(Jn 14,27-31a): En aquel tiempo, Jesús habló así a sus discípulos: «Os dejo la paz, mi paz os doy; no os la doy como la da el mundo. No se turbe vuestro corazón ni se acobarde. Habéis oído que os he dicho: ‘Me voy y volveré a vosotros’. Si me amarais, os alegraríais de que me fuera al Padre, porque el Padre es más grande que yo. Y os lo digo ahora, antes de que suceda, para que cuando suceda creáis. Ya no hablaré muchas cosas con vosotros, porque llega el Príncipe de este mundo. En mí no tiene ningún poder; pero ha de saber el mundo que amo al Padre y que obro según el Padre me ha ordenado».
Les dejo la paz, pero anuncia la conveniencia de irse. Ya sabemos como fue su ida: pasando por la cruz, por el dolor. Pero no porque lo eligiese, lo condenaron por sus palabras, por sus hechos, fue perseguido y encausado. Su conducta no gustaba. La paz del Maestro no es a cualquier precio. En otro momento dice que ha venido a traer fuego a la tierra, y lo que quiere es que arda. El fuego de los valores de su Reino, valores conocidos como la justicia, la igualdad, la libertad, el buen sentir, la honradez, el amor… que conducen a la paz, no siempre bien vista, de esta manera, por todos. No lo fue por la sociedad y los poderes de entonces. No parecen tampoco los valores que se inducen a nuestro lado.
El sigue regalando la paz en todos los tiempos porque sigue en el corazón de las personas, como estaba en la barca de Pedro, aunque pueda parecer dormido. Eso sí, como hemos comentado, no es la paz de los cementerios, ni de la injusticia, ni del pasotismo.

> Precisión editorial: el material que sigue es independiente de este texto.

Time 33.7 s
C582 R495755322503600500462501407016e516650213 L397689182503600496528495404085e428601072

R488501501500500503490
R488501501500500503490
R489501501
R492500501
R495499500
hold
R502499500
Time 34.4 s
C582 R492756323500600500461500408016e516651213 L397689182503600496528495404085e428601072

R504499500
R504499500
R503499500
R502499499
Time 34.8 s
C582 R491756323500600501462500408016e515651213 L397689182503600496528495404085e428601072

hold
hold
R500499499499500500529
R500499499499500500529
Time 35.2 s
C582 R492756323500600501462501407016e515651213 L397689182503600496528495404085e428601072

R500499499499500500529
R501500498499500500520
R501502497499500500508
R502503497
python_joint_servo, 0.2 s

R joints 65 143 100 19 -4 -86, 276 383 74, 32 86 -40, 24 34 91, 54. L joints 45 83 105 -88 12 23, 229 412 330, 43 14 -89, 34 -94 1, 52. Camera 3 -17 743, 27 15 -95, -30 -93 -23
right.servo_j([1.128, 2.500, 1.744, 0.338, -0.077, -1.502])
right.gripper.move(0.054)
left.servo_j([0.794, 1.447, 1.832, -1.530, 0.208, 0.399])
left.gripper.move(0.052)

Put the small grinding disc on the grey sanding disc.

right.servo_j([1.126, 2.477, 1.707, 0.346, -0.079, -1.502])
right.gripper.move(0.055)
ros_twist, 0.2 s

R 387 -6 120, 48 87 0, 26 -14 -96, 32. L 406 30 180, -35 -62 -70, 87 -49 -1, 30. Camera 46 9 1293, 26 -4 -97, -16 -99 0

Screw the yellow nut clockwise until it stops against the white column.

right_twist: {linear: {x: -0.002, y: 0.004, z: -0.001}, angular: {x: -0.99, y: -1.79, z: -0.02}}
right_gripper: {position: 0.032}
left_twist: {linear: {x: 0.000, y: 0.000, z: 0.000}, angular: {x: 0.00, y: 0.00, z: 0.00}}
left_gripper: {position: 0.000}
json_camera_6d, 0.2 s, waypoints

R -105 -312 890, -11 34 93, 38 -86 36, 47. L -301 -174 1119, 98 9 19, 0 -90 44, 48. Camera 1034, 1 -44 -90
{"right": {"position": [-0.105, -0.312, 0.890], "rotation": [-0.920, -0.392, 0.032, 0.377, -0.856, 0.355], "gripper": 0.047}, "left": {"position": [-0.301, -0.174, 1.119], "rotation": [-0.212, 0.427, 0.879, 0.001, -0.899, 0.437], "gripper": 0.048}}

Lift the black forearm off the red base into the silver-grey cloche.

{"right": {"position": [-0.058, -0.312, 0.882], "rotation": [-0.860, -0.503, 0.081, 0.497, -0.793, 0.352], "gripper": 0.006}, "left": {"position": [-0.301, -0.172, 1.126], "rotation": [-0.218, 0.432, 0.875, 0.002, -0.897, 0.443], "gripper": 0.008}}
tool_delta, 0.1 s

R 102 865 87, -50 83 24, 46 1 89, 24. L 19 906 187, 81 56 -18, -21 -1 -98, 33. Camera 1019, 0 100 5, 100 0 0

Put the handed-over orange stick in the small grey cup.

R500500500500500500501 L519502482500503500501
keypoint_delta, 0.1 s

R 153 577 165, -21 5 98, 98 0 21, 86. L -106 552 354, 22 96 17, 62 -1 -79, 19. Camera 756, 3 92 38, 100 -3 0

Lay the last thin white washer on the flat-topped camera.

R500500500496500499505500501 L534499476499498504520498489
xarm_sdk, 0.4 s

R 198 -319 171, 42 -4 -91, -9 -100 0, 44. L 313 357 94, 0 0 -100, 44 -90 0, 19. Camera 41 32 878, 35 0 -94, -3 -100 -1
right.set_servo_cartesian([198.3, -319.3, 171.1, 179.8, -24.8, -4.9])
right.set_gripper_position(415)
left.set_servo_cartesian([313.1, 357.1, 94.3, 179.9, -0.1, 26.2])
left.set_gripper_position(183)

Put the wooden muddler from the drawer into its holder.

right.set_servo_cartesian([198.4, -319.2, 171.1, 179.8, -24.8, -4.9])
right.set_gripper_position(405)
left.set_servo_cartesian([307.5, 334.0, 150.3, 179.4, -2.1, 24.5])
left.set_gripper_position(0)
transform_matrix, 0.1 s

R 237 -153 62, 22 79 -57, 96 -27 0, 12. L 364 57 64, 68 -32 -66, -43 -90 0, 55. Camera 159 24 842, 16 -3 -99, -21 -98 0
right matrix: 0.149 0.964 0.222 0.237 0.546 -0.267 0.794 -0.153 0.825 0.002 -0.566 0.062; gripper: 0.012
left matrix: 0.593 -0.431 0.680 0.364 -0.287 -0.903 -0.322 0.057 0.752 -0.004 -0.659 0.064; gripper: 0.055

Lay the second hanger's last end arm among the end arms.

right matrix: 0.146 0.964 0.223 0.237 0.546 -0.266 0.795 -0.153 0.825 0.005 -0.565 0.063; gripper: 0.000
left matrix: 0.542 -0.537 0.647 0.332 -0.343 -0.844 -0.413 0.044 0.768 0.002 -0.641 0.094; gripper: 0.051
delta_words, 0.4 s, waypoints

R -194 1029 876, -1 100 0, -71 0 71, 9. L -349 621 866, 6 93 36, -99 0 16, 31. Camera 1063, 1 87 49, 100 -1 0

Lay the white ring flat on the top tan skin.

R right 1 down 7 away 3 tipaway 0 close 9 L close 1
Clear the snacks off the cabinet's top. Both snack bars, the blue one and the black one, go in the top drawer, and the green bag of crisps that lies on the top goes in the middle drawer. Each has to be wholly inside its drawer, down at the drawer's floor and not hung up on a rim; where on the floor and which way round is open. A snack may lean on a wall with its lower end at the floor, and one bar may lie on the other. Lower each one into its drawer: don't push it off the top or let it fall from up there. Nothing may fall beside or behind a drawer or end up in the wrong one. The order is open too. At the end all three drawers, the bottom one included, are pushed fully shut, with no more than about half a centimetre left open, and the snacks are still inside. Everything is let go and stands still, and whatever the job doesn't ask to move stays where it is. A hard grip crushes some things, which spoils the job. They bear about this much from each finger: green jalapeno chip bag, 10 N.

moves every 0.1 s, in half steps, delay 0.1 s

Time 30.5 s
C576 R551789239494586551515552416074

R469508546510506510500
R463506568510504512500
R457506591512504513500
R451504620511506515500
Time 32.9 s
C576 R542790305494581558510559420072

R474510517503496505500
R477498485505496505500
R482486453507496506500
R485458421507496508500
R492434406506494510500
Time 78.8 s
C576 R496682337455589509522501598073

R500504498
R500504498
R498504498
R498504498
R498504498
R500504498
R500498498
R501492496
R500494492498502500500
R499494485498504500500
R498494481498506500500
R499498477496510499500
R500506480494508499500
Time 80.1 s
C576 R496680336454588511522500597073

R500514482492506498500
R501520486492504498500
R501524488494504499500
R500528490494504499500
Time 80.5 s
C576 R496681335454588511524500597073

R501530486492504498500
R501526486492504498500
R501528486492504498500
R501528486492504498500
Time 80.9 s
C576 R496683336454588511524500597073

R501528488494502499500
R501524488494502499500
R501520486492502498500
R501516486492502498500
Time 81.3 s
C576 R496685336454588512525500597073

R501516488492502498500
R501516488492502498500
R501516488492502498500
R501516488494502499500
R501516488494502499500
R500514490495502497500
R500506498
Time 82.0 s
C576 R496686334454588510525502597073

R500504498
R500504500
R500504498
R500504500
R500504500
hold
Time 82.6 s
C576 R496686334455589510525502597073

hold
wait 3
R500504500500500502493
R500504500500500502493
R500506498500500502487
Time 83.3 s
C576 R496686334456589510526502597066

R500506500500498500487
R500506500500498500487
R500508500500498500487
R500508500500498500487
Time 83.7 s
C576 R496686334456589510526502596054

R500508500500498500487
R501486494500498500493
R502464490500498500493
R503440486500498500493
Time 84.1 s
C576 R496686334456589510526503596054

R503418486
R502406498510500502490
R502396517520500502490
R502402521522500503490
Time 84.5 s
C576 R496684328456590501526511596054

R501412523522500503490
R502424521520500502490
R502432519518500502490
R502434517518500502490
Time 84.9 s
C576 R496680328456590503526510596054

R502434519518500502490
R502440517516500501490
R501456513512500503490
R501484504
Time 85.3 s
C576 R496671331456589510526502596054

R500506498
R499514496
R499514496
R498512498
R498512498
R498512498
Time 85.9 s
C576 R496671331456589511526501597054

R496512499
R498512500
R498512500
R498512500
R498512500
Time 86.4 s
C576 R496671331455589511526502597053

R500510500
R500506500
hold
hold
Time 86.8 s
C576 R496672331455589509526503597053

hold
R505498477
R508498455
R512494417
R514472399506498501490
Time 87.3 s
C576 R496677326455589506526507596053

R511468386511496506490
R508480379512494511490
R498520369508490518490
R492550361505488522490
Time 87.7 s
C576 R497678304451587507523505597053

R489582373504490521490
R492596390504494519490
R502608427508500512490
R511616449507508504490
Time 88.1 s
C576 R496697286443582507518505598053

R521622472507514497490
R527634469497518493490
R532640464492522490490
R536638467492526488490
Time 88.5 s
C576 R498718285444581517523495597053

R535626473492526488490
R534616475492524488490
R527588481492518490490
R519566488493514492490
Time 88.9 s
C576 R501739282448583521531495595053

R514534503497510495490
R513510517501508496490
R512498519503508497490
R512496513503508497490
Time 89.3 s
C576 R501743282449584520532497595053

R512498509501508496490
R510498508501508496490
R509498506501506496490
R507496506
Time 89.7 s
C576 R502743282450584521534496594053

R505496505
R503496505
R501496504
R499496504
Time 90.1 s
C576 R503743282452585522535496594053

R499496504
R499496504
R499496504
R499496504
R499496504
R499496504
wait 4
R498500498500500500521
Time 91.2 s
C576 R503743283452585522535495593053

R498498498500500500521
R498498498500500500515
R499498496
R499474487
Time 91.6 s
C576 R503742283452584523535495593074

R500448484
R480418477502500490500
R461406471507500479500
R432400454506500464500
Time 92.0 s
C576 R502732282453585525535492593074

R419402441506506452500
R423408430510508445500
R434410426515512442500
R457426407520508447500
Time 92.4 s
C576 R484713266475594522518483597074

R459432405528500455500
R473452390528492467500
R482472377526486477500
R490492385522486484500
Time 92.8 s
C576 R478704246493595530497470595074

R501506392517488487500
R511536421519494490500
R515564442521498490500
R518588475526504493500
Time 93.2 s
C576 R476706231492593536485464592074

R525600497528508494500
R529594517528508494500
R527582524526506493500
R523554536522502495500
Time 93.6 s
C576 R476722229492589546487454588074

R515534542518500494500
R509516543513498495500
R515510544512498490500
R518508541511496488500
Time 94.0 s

No es la paz meramente exterior, de sonrisa facilona o superficial.
Paz para las personas y los pueblos. Paz también para la Madre Tierra que es la que nos alimenta y sustenta. Los llamados últimos a protegerla y cuidarla, así como respetar a sus pueblos originarios entran también en la paz del Reino. Es la conexión con la naturaleza, en definitiva con la creación y su Creador, y con los ritmos propios que el Universo tiene.